New Delhi: The lid shot off the oil price line, despite the promises made by the Organisation of Petroleum Exporting Countries (Opec) in March, crude oil prices hit the $30 a barrel mark, $2 over the self-imposed cap declared by Opec oil ministers then. Oil ministers in the Opec club had vowed to keep crude prices within a band of $22 a barrel and $28 a barrel.Prices of petroleum fuels went up too. Petro-products prices have evoked consumer protests even in the land of milk and honey, the United States. Keeping oil prices down has cost the Indian government Rs 7,500 crore so far and could cost more if prices of diesel (gas oil) were not pegged to international rates.
It is obviously that time of the year again, time to budget for costlier fuels, especially high speed diesel (HSD). Diesel prices have been put on ``import parity'' by a cabinet decision in September 1997. That decision stipulates a price revision at least every sixty days, depending on the direction in which global prices move. Since the last revision in diesel prices in October 1999, international prices have gone up by at least 26 per cent. Globally gas oil (HSD) prices are $44 a tonne higher from $166 a tonne fob (free on board) in October 1999 to roughly $210 a tonne fob keeping high speed diesel prices at the October 1999 ex-storage point price of Rs 9.60 a litre has cost the oil pool account Rs 500 crore a month.
Yet, a smart guess is that Union minister for petroleum and natural gas Ram Naik, will not announce a hike in petro-fuel prices just yet. Naik, who has been conversing with oil ministers and the Opec secretary general at the Petroleum Congress at Calgary over the last week, will prefer to see what the most powerful cartel in the world does on Wednesday.
The petroleum minister should wait for the Opec decision for two reasons. The Opec meeting in Vienna is expected to soften global crude prices. Naik should also baulk at increasing diesel, cooking gas or kerosene prices at a time when some parts of the country are in the midst of state polls.The Centre's decision to roll back subsidies on kerosene and LPG earlier this year, had to be put off, after Trinamool Congress leader and railway minister Mamata Banerjee and Chief Minister of AP and the ruling NDA ally Chandrababu Naidu put their foot down the first time. The LPG and kerosene price hikes came after the panchayat elections in AP.
Bypolls and local elections in West Bengal and Tamil Nadu may have a similar impact on any decision to hike prices of petroleum products now. The petroleum minister is unlikely to find support for such a move from his cabinet colleagues and allies of the ruling coalition. Naik's best bet is the Opec meet in Vienna on June 21. Meetings between non-Opec member Mexico and key Opec producer Saudi Arabia, have already sparked off speculations that oil producing countries would opt for a further increase in crude production.
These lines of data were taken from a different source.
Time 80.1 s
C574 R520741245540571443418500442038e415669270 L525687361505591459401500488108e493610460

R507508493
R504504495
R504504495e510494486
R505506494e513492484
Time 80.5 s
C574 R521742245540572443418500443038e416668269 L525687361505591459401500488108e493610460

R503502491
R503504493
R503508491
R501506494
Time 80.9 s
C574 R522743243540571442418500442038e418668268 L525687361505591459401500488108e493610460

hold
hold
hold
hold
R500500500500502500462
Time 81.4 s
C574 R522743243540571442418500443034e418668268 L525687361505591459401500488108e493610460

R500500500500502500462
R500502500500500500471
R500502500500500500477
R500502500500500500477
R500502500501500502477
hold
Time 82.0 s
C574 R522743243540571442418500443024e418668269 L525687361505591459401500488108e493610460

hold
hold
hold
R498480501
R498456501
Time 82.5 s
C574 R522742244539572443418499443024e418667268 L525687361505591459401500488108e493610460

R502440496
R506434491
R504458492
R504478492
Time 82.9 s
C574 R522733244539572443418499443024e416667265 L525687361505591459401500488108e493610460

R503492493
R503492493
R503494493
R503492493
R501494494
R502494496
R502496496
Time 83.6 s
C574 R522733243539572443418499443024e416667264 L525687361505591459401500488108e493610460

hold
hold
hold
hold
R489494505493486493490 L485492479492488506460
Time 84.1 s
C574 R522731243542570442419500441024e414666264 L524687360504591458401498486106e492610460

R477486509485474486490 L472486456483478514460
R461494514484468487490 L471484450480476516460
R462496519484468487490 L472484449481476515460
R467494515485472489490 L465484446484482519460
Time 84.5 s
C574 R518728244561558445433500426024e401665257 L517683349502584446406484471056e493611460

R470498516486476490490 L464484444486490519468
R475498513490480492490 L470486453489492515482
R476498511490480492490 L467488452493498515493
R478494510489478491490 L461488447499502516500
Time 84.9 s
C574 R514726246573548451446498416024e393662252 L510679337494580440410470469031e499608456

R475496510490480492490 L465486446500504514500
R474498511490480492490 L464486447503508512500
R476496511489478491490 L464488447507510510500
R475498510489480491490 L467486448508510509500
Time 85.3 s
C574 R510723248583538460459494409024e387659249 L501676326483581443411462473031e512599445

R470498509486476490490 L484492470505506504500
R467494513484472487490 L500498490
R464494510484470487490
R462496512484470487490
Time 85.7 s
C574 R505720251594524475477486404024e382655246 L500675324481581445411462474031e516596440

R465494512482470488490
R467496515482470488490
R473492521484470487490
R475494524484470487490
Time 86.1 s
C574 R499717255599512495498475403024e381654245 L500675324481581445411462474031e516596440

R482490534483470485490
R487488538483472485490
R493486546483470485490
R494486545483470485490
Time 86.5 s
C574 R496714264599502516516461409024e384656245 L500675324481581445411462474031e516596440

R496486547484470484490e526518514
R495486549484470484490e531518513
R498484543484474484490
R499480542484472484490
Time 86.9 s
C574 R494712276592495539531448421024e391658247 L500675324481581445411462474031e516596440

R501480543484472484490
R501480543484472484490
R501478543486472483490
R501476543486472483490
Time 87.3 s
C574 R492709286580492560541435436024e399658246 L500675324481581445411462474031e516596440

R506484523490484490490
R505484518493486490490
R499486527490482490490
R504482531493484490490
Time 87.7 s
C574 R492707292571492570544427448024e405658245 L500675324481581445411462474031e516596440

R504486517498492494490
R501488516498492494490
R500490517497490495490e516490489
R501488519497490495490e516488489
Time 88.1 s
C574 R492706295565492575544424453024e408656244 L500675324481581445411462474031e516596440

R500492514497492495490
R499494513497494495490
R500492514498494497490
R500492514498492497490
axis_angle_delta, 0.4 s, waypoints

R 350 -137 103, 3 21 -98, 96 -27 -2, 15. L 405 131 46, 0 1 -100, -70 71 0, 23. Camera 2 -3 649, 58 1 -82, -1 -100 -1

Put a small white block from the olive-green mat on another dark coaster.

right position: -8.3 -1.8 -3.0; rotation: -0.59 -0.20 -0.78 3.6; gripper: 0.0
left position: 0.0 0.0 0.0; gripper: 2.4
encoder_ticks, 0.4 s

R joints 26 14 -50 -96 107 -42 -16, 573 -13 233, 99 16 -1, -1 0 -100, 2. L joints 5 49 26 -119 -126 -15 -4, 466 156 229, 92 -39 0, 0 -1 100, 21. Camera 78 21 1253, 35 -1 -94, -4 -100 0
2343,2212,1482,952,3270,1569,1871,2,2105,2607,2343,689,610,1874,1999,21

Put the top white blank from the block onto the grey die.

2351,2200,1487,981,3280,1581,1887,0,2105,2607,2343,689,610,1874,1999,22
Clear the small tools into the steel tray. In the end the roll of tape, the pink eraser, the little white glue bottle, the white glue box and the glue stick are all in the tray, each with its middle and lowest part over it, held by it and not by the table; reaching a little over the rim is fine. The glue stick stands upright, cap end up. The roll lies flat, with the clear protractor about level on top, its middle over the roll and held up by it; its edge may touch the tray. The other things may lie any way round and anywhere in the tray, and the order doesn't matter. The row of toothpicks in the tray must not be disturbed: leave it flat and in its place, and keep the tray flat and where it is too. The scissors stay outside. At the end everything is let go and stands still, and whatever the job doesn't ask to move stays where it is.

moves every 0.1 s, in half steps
Energy experts have forecast that Opec members would increase output by at least another 500,000 barrels per day, softening prices worldwide. Even if the oil producing countries do not switch on their taps at once, positive statements emanating from them would help soften crude oil prices that have begun to go out of control. Already speculations about an Opec decision to hike output have reigned in crude and naphtha prices in the futures market. At the end of the week, crude futures for August delivery shed 73 cents at the International Petroleum Exchange (IPE) in London and naphtha futures shed some on the SIMEX in Singapore.
If crude oil and so petroleum products, prices reach affordable levels in the global market, the petroleum ministry could afford to stave off an immediate increase in diesel, LPG and kerosene prices. The oil pool account earns roughly Rs 4,000 crore a month from the inflated price of petrol and another Rs 9000 crore from what petroleum refineries pay for crude oil. The refineries pay the prevailing international price, but a third of the crude processed in the country comes from domestic producers like the ONGC and Oil India Limited (OIL).
The two public sector crude producers get a government determined ``ceiling'' price. What ONGC and OIL do not get, flows into the oil pool account. The inflow of funds to the oil pool account pays for the Rs 11,000 crore of subsidies on LPG and kerosene. At present it also pays for Rs 500 crore of subsidy a month on diesel. At Re 1 a litre increase in diesel prices could stem the drain on the oil pool. Softening of diesel prices in the world market could control that drain.
A great deal, obviously, will depend on that meeting in Vienna among Opec members. That meeting will decide how prices of crude oil and petro-fuels will move and so, what the Indian consumer will pay for diesel, kerosene and liquefied petroleum gas (LPG).